Like (ok), (n) runs from (0) to (N-1). To grasp what these foundation vectors are doing, it’s useful to briefly change to a shorter sampling interval, (N = 4), say. If we achieve this, we now have 4 foundation vectors: (mathbf{w}^{0n}_N), (mathbf{w}^{1n}_N), (mathbf{w}^{2n}_N), and (mathbf{w}^{3n}_N). The primary one appears like this:

[
mathbf{w}^{0n}_N
=
begin{bmatrix}
e^{ifrac{2 pi}{4}* 0 * 0}
e^{ifrac{2 pi}{4}* 0 * 1}
e^{ifrac{2 pi}{4}* 0 * 2}
e^{ifrac{2 pi}{4}* 0 * 3}
end{bmatrix}
=
begin{bmatrix}
1
1
1
1
end{bmatrix}
]

The second, like so:

[
mathbf{w}^{1n}_N
=
begin{bmatrix}
e^{ifrac{2 pi}{4}* 1 * 0}
e^{ifrac{2 pi}{4}* 1 * 1}
e^{ifrac{2 pi}{4}* 1 * 2}
e^{ifrac{2 pi}{4}* 1 * 3}
end{bmatrix}
=
begin{bmatrix}
1
e^{ifrac{pi}{2}}
e^{i pi}
e^{ifrac{3 pi}{4}}
end{bmatrix}
=
begin{bmatrix}
1
i
-1
-i
end{bmatrix}
]

That is the third:

[
mathbf{w}^{2n}_N
=
begin{bmatrix}
e^{ifrac{2 pi}{4}* 2 * 0}
e^{ifrac{2 pi}{4}* 2 * 1}
e^{ifrac{2 pi}{4}* 2 * 2}
e^{ifrac{2 pi}{4}* 2 * 3}
end{bmatrix}
=
begin{bmatrix}
1
e^{ipi}
e^{i 2 pi}
e^{ifrac{3 pi}{2}}
end{bmatrix}
=
begin{bmatrix}
1
-1
1
-1
end{bmatrix}
]

And eventually, the fourth:

[
mathbf{w}^{3n}_N
=
begin{bmatrix}
e^{ifrac{2 pi}{4}* 3 * 0}
e^{ifrac{2 pi}{4}* 3 * 1}
e^{ifrac{2 pi}{4}* 3 * 2}
e^{ifrac{2 pi}{4}* 3 * 3}
end{bmatrix}
=
begin{bmatrix}
1
e^{ifrac{3 pi}{2}}
e^{i 3 pi}
e^{ifrac{9 pi}{2}}
end{bmatrix}
=
begin{bmatrix}
1
-i
-1
i
end{bmatrix}
]

We are able to characterize these 4 foundation vectors when it comes to their “pace”: how briskly they transfer across the unit circle. To do that, we merely have a look at the rightmost column vectors, the place the ultimate calculation outcomes seem. The values in that column correspond to positions pointed to by the revolving foundation vector at totally different closing dates. Because of this taking a look at a single “replace of place”, we are able to see how briskly the vector is transferring in a single time step.

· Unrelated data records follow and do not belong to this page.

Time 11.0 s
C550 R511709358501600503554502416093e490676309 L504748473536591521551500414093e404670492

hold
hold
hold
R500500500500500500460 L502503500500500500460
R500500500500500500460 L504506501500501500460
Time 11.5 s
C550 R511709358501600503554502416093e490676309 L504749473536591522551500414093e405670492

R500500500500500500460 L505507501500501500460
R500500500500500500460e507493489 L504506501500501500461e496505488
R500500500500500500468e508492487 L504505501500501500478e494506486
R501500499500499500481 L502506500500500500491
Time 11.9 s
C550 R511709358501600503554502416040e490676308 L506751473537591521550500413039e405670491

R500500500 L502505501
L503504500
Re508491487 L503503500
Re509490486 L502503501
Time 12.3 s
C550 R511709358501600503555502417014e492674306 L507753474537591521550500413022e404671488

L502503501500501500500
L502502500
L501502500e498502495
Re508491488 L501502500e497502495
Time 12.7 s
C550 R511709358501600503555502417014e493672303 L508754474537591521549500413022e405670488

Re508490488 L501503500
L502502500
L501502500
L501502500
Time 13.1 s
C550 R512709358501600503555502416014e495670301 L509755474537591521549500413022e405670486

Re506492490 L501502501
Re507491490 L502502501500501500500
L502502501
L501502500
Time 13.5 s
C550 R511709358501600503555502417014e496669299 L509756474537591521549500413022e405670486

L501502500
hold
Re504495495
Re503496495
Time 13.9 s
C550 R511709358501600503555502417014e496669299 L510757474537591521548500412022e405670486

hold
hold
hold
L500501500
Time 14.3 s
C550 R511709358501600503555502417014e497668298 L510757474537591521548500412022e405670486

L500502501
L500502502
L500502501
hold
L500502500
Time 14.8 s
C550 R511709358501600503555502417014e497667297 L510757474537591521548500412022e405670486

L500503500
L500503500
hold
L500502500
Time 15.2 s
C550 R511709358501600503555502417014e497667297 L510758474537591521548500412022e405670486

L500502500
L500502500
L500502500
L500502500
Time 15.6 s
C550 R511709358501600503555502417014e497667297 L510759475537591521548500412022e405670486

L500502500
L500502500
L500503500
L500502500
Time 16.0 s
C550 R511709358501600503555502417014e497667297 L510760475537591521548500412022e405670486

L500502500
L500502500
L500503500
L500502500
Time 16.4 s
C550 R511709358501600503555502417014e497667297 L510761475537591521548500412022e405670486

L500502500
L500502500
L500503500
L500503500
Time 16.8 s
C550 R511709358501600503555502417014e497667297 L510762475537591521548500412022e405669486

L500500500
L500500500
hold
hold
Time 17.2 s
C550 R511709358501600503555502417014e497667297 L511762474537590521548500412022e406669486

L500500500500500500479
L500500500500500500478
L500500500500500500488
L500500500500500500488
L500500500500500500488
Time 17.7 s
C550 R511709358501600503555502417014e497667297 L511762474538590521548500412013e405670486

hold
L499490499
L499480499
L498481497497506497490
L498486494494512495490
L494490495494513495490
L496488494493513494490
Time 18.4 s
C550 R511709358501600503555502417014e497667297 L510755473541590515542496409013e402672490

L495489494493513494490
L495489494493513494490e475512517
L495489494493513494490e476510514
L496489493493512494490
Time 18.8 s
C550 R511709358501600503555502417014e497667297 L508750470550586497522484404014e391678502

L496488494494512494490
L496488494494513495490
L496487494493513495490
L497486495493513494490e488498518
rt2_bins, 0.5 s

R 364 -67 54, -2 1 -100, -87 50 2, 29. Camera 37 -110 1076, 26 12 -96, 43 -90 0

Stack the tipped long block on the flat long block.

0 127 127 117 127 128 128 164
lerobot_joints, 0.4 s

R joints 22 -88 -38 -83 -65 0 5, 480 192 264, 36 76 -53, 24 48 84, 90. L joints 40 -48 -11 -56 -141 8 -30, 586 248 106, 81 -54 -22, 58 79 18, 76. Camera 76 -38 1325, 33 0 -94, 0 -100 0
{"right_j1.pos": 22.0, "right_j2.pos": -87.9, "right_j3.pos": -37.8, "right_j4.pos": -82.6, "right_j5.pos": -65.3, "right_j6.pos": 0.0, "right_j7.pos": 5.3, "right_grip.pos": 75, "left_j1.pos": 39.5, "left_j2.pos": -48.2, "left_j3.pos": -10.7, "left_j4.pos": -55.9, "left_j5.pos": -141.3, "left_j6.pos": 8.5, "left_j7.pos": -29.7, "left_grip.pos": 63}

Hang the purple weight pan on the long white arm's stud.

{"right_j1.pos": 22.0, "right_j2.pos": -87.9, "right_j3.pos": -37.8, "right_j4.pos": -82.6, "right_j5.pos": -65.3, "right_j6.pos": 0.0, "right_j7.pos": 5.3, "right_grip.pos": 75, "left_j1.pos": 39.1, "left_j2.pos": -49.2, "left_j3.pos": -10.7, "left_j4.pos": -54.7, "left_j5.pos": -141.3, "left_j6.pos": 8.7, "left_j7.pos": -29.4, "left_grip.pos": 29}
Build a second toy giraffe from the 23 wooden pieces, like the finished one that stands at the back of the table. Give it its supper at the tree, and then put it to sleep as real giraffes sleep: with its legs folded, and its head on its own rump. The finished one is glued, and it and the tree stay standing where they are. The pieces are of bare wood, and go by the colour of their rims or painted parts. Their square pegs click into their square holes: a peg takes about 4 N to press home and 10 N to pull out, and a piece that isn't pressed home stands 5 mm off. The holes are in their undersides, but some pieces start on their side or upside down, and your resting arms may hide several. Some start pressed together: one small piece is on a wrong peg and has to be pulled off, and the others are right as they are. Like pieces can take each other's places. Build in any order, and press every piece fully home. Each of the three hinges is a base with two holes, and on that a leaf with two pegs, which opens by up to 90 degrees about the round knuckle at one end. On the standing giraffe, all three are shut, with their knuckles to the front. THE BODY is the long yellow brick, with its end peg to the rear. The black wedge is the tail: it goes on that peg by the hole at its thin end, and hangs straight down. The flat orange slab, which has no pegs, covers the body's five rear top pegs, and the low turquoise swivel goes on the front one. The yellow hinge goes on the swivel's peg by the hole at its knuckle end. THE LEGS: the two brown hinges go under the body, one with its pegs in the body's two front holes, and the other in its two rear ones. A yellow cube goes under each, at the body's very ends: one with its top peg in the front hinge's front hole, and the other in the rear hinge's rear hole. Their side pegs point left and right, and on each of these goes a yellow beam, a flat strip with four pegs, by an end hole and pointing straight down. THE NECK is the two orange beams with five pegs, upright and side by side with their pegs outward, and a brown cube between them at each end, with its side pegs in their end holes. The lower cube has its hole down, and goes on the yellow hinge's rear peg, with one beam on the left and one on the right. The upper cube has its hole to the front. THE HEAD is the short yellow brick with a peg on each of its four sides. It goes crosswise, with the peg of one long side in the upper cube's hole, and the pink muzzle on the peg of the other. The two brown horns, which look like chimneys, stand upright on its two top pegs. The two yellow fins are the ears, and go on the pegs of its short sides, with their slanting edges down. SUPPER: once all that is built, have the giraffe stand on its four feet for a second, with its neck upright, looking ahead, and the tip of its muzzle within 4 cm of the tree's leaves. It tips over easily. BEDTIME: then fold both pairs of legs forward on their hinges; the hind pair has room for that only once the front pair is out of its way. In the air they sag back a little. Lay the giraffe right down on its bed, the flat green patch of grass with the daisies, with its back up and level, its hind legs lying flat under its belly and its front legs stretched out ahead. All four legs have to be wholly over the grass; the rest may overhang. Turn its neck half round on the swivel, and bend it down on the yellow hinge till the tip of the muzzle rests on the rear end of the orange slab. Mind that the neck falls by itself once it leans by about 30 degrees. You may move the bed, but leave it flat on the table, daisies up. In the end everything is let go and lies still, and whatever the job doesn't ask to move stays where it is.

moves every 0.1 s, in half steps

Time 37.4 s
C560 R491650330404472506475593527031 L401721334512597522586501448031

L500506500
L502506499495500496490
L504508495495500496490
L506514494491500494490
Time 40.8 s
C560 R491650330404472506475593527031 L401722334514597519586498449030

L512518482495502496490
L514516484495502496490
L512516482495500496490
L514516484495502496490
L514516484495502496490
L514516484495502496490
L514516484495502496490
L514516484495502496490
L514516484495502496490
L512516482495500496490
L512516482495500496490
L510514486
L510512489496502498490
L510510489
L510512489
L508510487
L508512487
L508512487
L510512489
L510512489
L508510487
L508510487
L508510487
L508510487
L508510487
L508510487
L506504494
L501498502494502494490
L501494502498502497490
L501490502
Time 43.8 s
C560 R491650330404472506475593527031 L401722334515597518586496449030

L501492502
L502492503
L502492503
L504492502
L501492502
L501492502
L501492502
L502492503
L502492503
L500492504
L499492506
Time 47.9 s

Trying first at (mathbf{w}^{0n}_N), we see that it doesn’t transfer in any respect. (mathbf{w}^{1n}_N) goes from (1) to (i) to (-1) to (-i); another step, and it could be again the place it began. That’s one revolution in 4 steps, or a step measurement of (frac{pi}{2}). Then (mathbf{w}^{2n}_N) goes at double that tempo, transferring a distance of (pi) alongside the circle. That approach, it finally ends up finishing two revolutions general. Lastly, (mathbf{w}^{3n}_N) achieves three full loops, for a step measurement of (frac{3 pi}{2}).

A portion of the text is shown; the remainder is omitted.